The Hardest Year of My Life
July 1 2022
My children and I just recently commemorated the anniversary of my wife’s death. It was on June 15, 2021 that she passed from acute pancreatitis, resulting from a procedure to remove a gallstone from her bile duct. What should have been a walk in the park became a walk to the cemetery.
I had no idea how her passing was going to affect me. I knew it would be difficult and I would have to make major adjustments after sharing 44 years with her. Quite honestly, it has been far harder than I thought it would be. My whole life has changed and I now have what many call a “new normal”.
The weeks preceding her death we spent a lot of time together talking about God, the church, our children, retirement and dreaming about what our lives would be like after the pandemic ended. We had planned to travel to Israel, Egypt, Paris, London and to many sites domestically like the Grand Canyon and a possible return to Hawaii. We were just waiting for things to open back up and we were going to hit the road. She did get the opportunity to go on the Alaskan Cruise she always wanted. And I got to visit Niagara Falls. I’ll never forget how patient she was with me as we got drenched from all the water that came upon the boat.

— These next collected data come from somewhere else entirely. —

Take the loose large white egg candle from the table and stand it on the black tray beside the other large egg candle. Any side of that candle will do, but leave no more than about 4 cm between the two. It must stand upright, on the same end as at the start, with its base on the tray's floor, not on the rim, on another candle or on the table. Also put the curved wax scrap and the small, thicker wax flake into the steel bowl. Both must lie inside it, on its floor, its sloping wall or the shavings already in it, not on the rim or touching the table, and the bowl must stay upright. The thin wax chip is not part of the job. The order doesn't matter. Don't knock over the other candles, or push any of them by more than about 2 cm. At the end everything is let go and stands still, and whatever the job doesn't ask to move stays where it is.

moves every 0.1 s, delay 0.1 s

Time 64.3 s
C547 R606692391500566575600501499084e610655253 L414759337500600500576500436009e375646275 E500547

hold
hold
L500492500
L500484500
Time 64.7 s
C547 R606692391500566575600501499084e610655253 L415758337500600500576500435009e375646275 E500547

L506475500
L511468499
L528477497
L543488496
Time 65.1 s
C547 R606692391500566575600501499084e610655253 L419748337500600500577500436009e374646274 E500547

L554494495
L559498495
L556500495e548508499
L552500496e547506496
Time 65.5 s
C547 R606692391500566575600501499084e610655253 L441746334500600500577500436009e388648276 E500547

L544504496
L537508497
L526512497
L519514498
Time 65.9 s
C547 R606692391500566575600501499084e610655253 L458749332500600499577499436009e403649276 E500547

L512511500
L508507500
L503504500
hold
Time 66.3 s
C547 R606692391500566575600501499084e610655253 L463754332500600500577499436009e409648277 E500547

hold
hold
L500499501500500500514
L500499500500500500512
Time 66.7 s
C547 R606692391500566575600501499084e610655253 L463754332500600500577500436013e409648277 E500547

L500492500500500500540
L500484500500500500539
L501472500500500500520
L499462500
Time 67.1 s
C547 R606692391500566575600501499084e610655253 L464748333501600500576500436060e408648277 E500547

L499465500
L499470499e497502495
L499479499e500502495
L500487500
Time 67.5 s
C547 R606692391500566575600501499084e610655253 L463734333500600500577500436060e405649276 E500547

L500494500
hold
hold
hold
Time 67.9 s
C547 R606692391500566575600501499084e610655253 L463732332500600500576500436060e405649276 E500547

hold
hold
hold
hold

The year of “firsts” has been challenging but we have pushed our way through. Each major holiday has had it challenges, but none like Mother’s Day and Christmas. We missed her terribly on both holidays, but we managed without becoming too emotional. I have really had to be strong for my children even when I was in great pain myself. I can say unequivocally that God has sustained me each and every day. His grace has truly been sufficient for me and He has provided comfort through relatives, friends, church members and former coworkers. Support has come from unexpected people and I am overwhelmed by the number of phone calls I still receive a year later. People didn’t just show up before and during the funeral, but they are still around supporting me today. That’s God showing His love and compassion through the hearts of those He has touched.
This has truly been the hardest year of my life, but it is also the year that God has repeatedly demonstrated that He will never leave me nor forsake me. Irrespective of how I might feel on a given day, I can never question whether God loves me or not. He has shown me He does and that He will never stop loving me. He has lifted my head so many times that I have lost count.
Father I thank you for causing your light to shine in my heart during this dark season of my life. I trust you to guide my steps as I enter the fourth quarter of my life. I thank you in advance for continued peace and a life devoted to pleasing you only. Amen.